6/12/2011 c33 Anifas
Yoi~ Whoo~ i've been readin this fic 4 like months and i'm really pinning for the continuation~ i really love the voice orb thingy and the dragon and the famaliars... its all so cool~ haha ye even included the classic bottom-less bag~ nicee~ mayb u wanna add a flyin broomstick fer effect~ nah, just kiddin. mayhaps a flyin vacum cleaner would b awesome though... soomethin flyin so they cab get to nepal quicker than climbin... flying carpet or magical portal n stuff... rly luv ur writin style though. And the names. Shasta. Cool. A Nathaniel would be nice. keep it up wid the magic n slash. my fav combination. lookin forward to the next chapt~
6/4/2011 c33 24Elennar
I spied the same mistake about the tense switching in the first scene again. While I personally don't like the present tense myself, that isn't something I'm going to call you in on: that's just my preference, not yours, I get that.

But you might want to proof read chapters really, really carefully because the past tense is the default tense for most people (call it conditioning), so I think you keep slipping into it if you're not alert, and the different tenses does put off readers- especially readers who may be amateur writers themselves because we're knit picky like that!

I also liked that Dawn might turn out to be a witch after all, huh? I like that little bit of development because I'm interested in seeing where you take this- knowing you, it'll be great!

ALSO, I see you haven't updated this in over 3 years; is it because you've lost all inspiration for this, or maybe because it's coming along, but really slowly?

Either way, I really hope you come back and finish this because:

-This is a really awesome story! Sure, there might be a few issues here and there, but none of them will take more than minor editing to fix.

-I believe you said somewhere that this story was meant to be 36 chapters long? In that case, you only just have 3 or so chapters left, right?

So you're ALMOST there, and it'd be a pity if you didn't finish after taking it this far!

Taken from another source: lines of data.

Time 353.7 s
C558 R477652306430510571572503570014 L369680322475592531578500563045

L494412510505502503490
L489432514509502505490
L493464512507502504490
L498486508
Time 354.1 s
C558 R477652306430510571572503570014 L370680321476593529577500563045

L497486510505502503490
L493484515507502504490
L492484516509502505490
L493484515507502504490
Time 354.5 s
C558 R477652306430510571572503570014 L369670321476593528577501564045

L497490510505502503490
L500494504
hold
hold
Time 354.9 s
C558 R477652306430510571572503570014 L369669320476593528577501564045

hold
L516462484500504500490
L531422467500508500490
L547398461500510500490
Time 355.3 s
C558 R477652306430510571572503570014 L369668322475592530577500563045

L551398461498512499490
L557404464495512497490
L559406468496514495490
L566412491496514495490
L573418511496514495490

(Courtesy of the Review Marathon, hosted by the Review Game. Link in my profile!)
6/4/2011 c32 Elennar
I really liked Rathius's little monologue about world domination because it was a great way to put in a little humour during a tense moment in the story.

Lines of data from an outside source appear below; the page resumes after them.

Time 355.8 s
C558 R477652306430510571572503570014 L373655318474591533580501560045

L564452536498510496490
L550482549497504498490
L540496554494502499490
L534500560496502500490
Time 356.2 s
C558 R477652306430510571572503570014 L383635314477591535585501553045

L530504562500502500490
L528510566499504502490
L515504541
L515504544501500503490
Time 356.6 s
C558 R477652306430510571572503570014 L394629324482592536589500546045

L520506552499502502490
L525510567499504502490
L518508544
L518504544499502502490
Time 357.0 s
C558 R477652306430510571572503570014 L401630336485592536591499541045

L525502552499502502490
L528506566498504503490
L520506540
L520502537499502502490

I also liked the revelation of the puppy being Biko- because that's yet another thread to the story.
6/4/2011 c31 Elennar
I didn't like the sudden shift to third person narrative in this chapter becuase it isn't really something you do often in this story, and that breaks the flow.

Also, at one point, you called Dawn "the auburn beauty"- isn't that an adjective used for women? I didn't like it because it's unlikely for someone to call someone else that in their heads.
6/4/2011 c30 Elennar
In the initial scene, I found you switched from past to present tense while narrating- you should really proof read these little things, because they bring down a story's credibility; no matter how well written it may otherwise be.

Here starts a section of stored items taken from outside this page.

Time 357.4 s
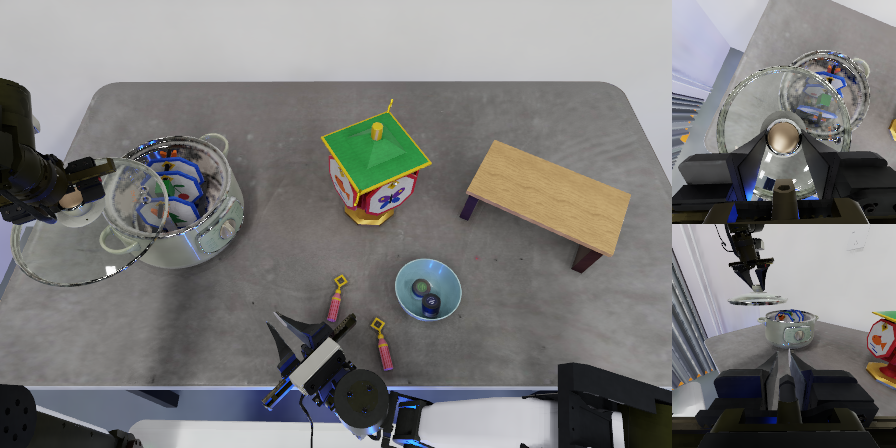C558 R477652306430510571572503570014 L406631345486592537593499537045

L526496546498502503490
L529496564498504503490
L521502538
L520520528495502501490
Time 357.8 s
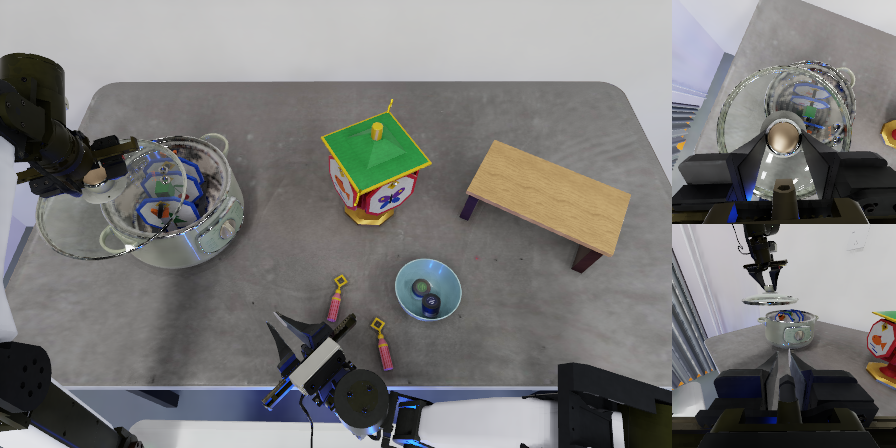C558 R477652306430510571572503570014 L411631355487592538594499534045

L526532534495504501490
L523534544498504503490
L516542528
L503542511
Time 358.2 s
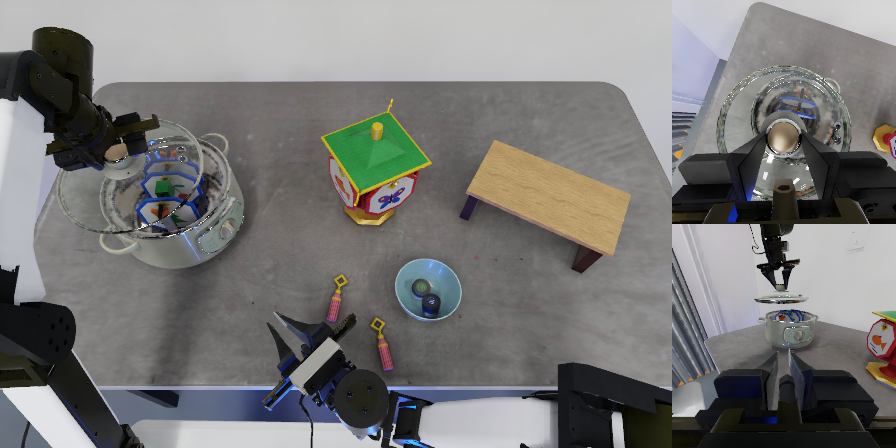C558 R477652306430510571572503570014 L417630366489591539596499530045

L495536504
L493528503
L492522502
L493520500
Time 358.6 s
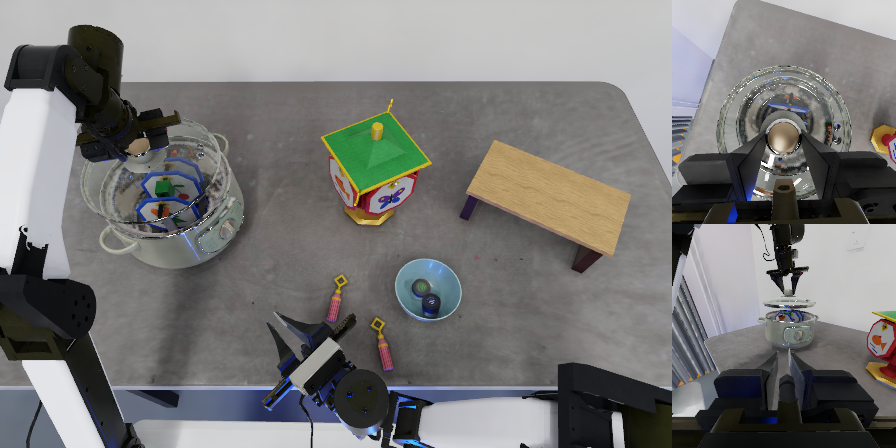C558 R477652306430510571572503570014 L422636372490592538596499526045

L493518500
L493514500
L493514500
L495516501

Ah! I really liked the rather interesting plot point with Justinian actually being Chad- loads of not-so-wholesome drama!
6/4/2011 c29 Elennar
I liked the first scene of this chapter a lot- it was written with a really taut writing style.

I found two typos though. When Sashta's admonishing Nikko for being human, he saus, 'suppose' twice instead of 'supposed'.
6/4/2011 c28 Elennar
I liked the fact that you made Rhian somewhat of a positive character instead of the slutty-jobless-man whore he was orginally supposed to be; it really helps to have gray characters like that because they add depth to the story.

I didn't like the last scene with Jazz and Tolouse, because it just didn't fit that well into the story; and didn't add anything to it.